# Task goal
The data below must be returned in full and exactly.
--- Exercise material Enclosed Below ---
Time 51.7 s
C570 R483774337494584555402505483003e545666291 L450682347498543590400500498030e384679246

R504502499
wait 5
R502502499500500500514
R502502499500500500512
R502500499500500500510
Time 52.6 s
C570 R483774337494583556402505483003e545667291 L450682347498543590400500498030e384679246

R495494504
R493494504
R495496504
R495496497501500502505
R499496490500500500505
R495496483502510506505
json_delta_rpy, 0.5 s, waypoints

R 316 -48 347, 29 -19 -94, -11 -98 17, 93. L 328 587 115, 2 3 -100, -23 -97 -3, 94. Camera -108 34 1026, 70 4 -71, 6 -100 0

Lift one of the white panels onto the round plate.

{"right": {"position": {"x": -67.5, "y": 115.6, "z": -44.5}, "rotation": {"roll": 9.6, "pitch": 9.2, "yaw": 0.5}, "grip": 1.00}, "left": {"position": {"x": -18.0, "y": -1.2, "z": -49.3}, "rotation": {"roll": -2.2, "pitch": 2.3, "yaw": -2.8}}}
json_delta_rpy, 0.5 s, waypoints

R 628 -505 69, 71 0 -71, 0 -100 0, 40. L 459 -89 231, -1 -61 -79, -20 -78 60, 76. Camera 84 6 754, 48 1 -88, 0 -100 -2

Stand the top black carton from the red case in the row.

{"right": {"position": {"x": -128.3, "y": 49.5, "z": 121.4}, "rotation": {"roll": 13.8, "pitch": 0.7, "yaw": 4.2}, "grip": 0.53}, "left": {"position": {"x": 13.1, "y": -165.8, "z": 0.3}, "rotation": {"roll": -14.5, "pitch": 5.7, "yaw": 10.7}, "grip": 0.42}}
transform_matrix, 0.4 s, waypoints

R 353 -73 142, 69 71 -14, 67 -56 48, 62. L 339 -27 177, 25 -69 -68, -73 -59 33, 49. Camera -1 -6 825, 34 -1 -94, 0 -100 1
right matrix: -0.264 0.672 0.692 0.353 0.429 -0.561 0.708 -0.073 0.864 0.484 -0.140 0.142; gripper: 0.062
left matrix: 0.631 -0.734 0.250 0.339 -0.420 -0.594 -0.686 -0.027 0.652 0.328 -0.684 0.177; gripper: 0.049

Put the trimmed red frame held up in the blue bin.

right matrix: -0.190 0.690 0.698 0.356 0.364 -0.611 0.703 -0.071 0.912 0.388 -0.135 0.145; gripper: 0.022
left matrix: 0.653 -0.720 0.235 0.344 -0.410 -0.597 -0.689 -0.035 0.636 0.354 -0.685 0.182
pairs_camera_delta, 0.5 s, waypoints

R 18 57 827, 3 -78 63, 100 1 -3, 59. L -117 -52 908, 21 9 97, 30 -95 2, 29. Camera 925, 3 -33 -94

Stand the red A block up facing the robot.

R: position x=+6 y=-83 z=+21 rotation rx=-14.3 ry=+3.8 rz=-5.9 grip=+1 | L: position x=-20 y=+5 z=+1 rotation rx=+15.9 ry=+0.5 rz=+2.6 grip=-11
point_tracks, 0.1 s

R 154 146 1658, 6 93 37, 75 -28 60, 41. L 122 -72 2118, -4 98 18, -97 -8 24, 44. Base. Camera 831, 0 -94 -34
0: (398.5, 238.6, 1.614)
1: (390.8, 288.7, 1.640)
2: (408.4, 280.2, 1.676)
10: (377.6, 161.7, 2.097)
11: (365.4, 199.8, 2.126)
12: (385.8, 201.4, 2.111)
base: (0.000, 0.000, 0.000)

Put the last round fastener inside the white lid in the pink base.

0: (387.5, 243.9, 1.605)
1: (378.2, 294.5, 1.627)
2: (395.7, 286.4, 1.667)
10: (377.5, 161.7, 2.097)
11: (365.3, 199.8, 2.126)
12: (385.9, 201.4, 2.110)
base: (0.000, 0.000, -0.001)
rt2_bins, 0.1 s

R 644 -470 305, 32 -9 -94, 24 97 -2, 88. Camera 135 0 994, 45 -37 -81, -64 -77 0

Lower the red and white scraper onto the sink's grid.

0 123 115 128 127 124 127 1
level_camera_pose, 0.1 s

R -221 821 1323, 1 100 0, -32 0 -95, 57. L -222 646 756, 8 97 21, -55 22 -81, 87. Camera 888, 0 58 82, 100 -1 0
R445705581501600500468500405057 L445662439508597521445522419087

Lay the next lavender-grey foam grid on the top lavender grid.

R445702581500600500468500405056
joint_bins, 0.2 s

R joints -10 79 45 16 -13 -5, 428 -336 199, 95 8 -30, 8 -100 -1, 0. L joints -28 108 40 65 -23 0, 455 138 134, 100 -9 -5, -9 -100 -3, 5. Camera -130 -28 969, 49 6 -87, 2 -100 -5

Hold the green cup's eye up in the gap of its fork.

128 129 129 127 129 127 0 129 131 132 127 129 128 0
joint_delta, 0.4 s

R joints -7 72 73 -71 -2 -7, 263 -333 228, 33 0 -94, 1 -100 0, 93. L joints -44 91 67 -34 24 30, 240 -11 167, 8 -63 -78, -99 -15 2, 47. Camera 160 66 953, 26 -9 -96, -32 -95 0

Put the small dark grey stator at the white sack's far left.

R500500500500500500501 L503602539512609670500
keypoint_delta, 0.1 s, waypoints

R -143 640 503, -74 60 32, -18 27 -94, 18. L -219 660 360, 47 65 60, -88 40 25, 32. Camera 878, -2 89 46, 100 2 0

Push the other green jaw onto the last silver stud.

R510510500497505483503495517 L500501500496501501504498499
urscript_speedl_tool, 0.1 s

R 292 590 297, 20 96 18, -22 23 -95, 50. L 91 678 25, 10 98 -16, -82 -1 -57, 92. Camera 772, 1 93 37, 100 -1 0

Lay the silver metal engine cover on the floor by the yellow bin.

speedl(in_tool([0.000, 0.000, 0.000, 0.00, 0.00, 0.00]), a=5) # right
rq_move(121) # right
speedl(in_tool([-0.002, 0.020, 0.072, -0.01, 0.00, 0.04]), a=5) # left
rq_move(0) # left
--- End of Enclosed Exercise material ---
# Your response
Time 51.7 s
C570 R483774337494584555402505483003e545666291 L450682347498543590400500498030e384679246

R504502499
wait 5
R502502499500500500514
R502502499500500500512
R502500499500500500510
Time 52.6 s
C570 R483774337494583556402505483003e545667291 L450682347498543590400500498030e384679246

R495494504
R493494504
R495496504
R495496497501500502505
R499496490500500500505
R495496483502510506505
json_delta_rpy, 0.5 s, waypoints

R 316 -48 347, 29 -19 -94, -11 -98 17, 93. L 328 587 115, 2 3 -100, -23 -97 -3, 94. Camera -108 34 1026, 70 4 -71, 6 -100 0

Lift one of the white panels onto the round plate.

{"right": {"position": {"x": -67.5, "y": 115.6, "z": -44.5}, "rotation": {"roll": 9.6, "pitch": 9.2, "yaw": 0.5}, "grip": 1.00}, "left": {"position": {"x": -18.0, "y": -1.2, "z": -49.3}, "rotation": {"roll": -2.2, "pitch": 2.3, "yaw": -2.8}}}
json_delta_rpy, 0.5 s, waypoints

R 628 -505 69, 71 0 -71, 0 -100 0, 40. L 459 -89 231, -1 -61 -79, -20 -78 60, 76. Camera 84 6 754, 48 1 -88, 0 -100 -2

Stand the top black carton from the red case in the row.

{"right": {"position": {"x": -128.3, "y": 49.5, "z": 121.4}, "rotation": {"roll": 13.8, "pitch": 0.7, "yaw": 4.2}, "grip": 0.53}, "left": {"position": {"x": 13.1, "y": -165.8, "z": 0.3}, "rotation": {"roll": -14.5, "pitch": 5.7, "yaw": 10.7}, "grip": 0.42}}
transform_matrix, 0.4 s, waypoints

R 353 -73 142, 69 71 -14, 67 -56 48, 62. L 339 -27 177, 25 -69 -68, -73 -59 33, 49. Camera -1 -6 825, 34 -1 -94, 0 -100 1
right matrix: -0.264 0.672 0.692 0.353 0.429 -0.561 0.708 -0.073 0.864 0.484 -0.140 0.142; gripper: 0.062
left matrix: 0.631 -0.734 0.250 0.339 -0.420 -0.594 -0.686 -0.027 0.652 0.328 -0.684 0.177; gripper: 0.049

Put the trimmed red frame held up in the blue bin.

right matrix: -0.190 0.690 0.698 0.356 0.364 -0.611 0.703 -0.071 0.912 0.388 -0.135 0.145; gripper: 0.022
left matrix: 0.653 -0.720 0.235 0.344 -0.410 -0.597 -0.689 -0.035 0.636 0.354 -0.685 0.182
pairs_camera_delta, 0.5 s, waypoints

R 18 57 827, 3 -78 63, 100 1 -3, 59. L -117 -52 908, 21 9 97, 30 -95 2, 29. Camera 925, 3 -33 -94

Stand the red A block up facing the robot.

R: position x=+6 y=-83 z=+21 rotation rx=-14.3 ry=+3.8 rz=-5.9 grip=+1 | L: position x=-20 y=+5 z=+1 rotation rx=+15.9 ry=+0.5 rz=+2.6 grip=-11
point_tracks, 0.1 s

R 154 146 1658, 6 93 37, 75 -28 60, 41. L 122 -72 2118, -4 98 18, -97 -8 24, 44. Base. Camera 831, 0 -94 -34
0: (398.5, 238.6, 1.614)
1: (390.8, 288.7, 1.640)
2: (408.4, 280.2, 1.676)
10: (377.6, 161.7, 2.097)
11: (365.4, 199.8, 2.126)
12: (385.8, 201.4, 2.111)
base: (0.000, 0.000, 0.000)

Put the last round fastener inside the white lid in the pink base.

0: (387.5, 243.9, 1.605)
1: (378.2, 294.5, 1.627)
2: (395.7, 286.4, 1.667)
10: (377.5, 161.7, 2.097)
11: (365.3, 199.8, 2.126)
12: (385.9, 201.4, 2.110)
base: (0.000, 0.000, -0.001)
rt2_bins, 0.1 s

R 644 -470 305, 32 -9 -94, 24 97 -2, 88. Camera 135 0 994, 45 -37 -81, -64 -77 0

Lower the red and white scraper onto the sink's grid.

0 123 115 128 127 124 127 1
level_camera_pose, 0.1 s

R -221 821 1323, 1 100 0, -32 0 -95, 57. L -222 646 756, 8 97 21, -55 22 -81, 87. Camera 888, 0 58 82, 100 -1 0
R445705581501600500468500405057 L445662439508597521445522419087

Lay the next lavender-grey foam grid on the top lavender grid.

R445702581500600500468500405056
joint_bins, 0.2 s

R joints -10 79 45 16 -13 -5, 428 -336 199, 95 8 -30, 8 -100 -1, 0. L joints -28 108 40 65 -23 0, 455 138 134, 100 -9 -5, -9 -100 -3, 5. Camera -130 -28 969, 49 6 -87, 2 -100 -5

Hold the green cup's eye up in the gap of its fork.

128 129 129 127 129 127 0 129 131 132 127 129 128 0
joint_delta, 0.4 s

R joints -7 72 73 -71 -2 -7, 263 -333 228, 33 0 -94, 1 -100 0, 93. L joints -44 91 67 -34 24 30, 240 -11 167, 8 -63 -78, -99 -15 2, 47. Camera 160 66 953, 26 -9 -96, -32 -95 0

Put the small dark grey stator at the white sack's far left.

R500500500500500500501 L503602539512609670500
keypoint_delta, 0.1 s, waypoints

R -143 640 503, -74 60 32, -18 27 -94, 18. L -219 660 360, 47 65 60, -88 40 25, 32. Camera 878, -2 89 46, 100 2 0

Push the other green jaw onto the last silver stud.

R510510500497505483503495517 L500501500496501501504498499
urscript_speedl_tool, 0.1 s

R 292 590 297, 20 96 18, -22 23 -95, 50. L 91 678 25, 10 98 -16, -82 -1 -57, 92. Camera 772, 1 93 37, 100 -1 0

Lay the silver metal engine cover on the floor by the yellow bin.

speedl(in_tool([0.000, 0.000, 0.000, 0.00, 0.00, 0.00]), a=5) # right
rq_move(121) # right
speedl(in_tool([-0.002, 0.020, 0.072, -0.01, 0.00, 0.04]), a=5) # left
rq_move(0) # left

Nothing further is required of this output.